World News

Why coronavirus vaccine nationalism is winning



The fragmented forces of vaccine nationalism won another victory this week: U.S. officials told The Washington Post that the United States would not participate in the Covid-19 Vaccines Global Access (Covax) Facility, a global effort to help develop and distribute a coronavirus vaccine backed by the World Health Organization.

The U.S. absence is a major blow for a project seeking to overcome unequal access to immunization. More than 170 countries are in talks to participate in Covax. Germany, Japan and the European Commission, the executive arm of the European Union, have backed it.

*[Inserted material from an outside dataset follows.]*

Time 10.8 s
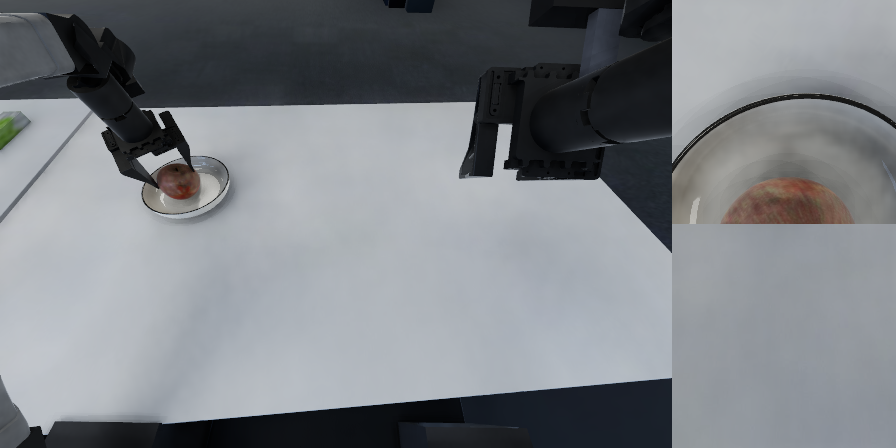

But America is not alone in going it alone. Following the U.S. example, many other countries are pursuing unilateral plans, focused on producing a vaccine for priority use or buying up potential vaccines from other nations.

White House spokesman Judd Deere said Tuesday the United States would not be “constrained by multilateral organizations influenced by the corrupt World Health Organization and China.” Instead, the Trump administration has doubled down on Operation Warp Speed, its multibillion-dollar effort to administer a domestic vaccine as early as the fall.

In China, where the People’s Liberation Army has played a central role in the development of vaccines, Foreign Ministry spokeswoman Hua Chunying said Wednesday that Beijing supported the aims of Covax and would coordinate with it. But she stopped short of making a commitment to the project.

It’s worth considering why vaccine nationalism seems to be winning. Cooperative, international efforts are not famous for finding speedy solutions. Some countries probably reason that they could join Covax later if it succeeds.

And if a country develops a working vaccine domestically or preemptively buys up millions of doses, it gets first access. For some wealthy nations, the benefits outweigh the risks or moral problems.

The United States has already invested $10 billion in candidate vaccines, according to Health and Human Services Secretary Alex Azar, a relative bargain compared to the trillions of dollars spent on financial bailouts so far, and one with the potential to affect the dynamics of the upcoming presidential election.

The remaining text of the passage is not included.